Elzie duduk begitu melihat Arel yang sudah lebih dulu duduk sila dan menaruh teko minuman.

"Zie, gue boleh enggak sering sering main ke rumah lo?" Pertanyaan itu membuat Elzie diam beberapa saat.

"Entar gue tanya abang sama kakak dulu."

"Hehe, kabarin kalau boleh, ya. Rumah gue sumpek banget, ditambah rame tapi gak ada satupun yang ajak gue ngobrol, jadi bosen kalau tiap pulang sekolah. Kan kalau ada lo, gue bisa lebih bebas dan gak bosen."

Sejujurnya, Elzie sangat senang mendengar kalimat terakhir Arel. Ia merasa berguna meski mungkin hanya sedikit.

"Gue ganggu gak, sih, Zie?"

"Hah? Enggak, kok. Kenapa mikir gitu? Gelagat gue aneh ya? Apa ekspresi gue diluar ekspektasi lo?"

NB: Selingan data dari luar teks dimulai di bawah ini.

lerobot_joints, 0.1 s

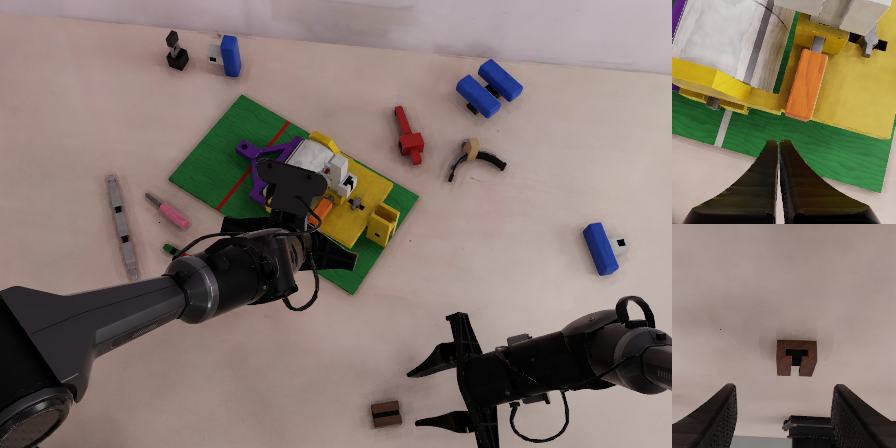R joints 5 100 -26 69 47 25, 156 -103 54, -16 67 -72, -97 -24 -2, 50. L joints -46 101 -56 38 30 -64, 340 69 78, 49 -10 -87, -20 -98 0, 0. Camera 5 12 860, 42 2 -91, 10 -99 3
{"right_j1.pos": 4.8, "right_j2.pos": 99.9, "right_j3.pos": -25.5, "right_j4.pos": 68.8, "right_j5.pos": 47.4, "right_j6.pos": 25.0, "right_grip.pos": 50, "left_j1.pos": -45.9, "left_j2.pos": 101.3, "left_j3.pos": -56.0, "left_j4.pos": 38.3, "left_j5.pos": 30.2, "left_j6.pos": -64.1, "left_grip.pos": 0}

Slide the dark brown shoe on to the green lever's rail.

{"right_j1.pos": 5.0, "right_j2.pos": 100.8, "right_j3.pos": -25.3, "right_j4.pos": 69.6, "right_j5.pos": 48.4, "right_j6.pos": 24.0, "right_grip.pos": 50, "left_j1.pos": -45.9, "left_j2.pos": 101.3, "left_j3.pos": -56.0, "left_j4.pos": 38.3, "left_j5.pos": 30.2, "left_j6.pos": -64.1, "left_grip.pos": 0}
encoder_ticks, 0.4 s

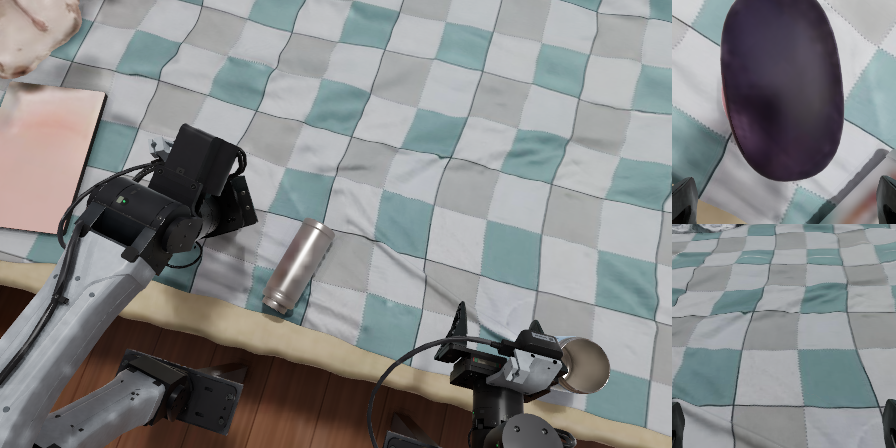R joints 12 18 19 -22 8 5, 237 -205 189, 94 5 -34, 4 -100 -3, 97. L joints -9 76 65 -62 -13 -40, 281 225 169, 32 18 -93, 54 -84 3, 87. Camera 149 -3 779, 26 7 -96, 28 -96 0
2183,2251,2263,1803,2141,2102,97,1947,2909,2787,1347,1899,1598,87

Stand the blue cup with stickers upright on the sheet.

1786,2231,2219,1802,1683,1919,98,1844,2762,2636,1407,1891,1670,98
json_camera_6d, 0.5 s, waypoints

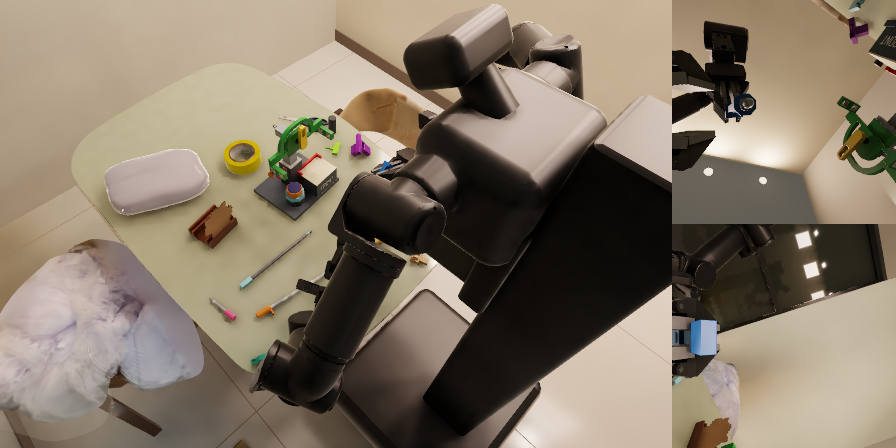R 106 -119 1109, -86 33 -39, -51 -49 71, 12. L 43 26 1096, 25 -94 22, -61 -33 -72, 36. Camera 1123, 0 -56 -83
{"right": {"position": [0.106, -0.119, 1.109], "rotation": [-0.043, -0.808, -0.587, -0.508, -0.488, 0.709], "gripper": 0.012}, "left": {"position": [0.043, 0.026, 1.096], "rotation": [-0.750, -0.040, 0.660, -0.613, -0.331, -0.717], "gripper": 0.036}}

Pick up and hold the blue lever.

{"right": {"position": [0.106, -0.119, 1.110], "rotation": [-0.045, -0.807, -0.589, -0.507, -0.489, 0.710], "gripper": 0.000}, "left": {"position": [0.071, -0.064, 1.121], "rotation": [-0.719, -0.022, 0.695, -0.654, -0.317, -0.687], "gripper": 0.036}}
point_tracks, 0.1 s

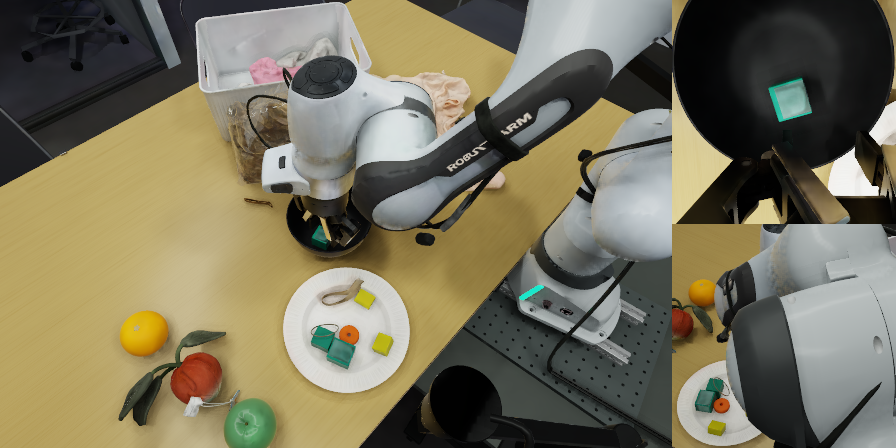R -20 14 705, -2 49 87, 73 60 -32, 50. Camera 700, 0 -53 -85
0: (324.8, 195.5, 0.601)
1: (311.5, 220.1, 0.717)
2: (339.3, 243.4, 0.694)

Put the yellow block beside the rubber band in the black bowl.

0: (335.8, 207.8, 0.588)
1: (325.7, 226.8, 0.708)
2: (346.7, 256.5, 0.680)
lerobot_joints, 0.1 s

Arel diam, dan tiba tiba tertawa singkat, "Bukan. Gue takut lo terganggu karena cerita cerita yang sering gue aduin ke elo. Gitu aja, sih."

Elzie menggeleng cepat, "Justru gue seneng ada yang percaya sampai nyeritain semuanya ke gue. Gue merasa spesial!" Diikuti cengir lebar di akhir kata.

Arel belum bisa melunturkan senyuman nya, kecuali beberapa hal yang ia dengar ketika di depan pintu kamar Elzie. Senyum itu hilang dalam hitungan detik.

"Zie, kalau ada kata kata orang yang ngehina lo, nyakitin lo, bilang ke gue, ya!"

"Kenapa? Gue bisa bilang juga ke kakak sama abang."

"Iya, sih ... Tapi gue bakal langsung buat mereka gak gitu lagi ke lo. Entar gue tonjok mukanya pake batu bata."

"Kakak gue juga bisa lakuin itu."

Karena ucapannya, Elzie berhasil mendengar decakan sebal dari Arel. Hal tersebut membuatnya terkekeh pelan meski masih agak bingung, "iya. Gue bakal ngasih tau kalian bertiga di menit yang sama. Makasih, ya."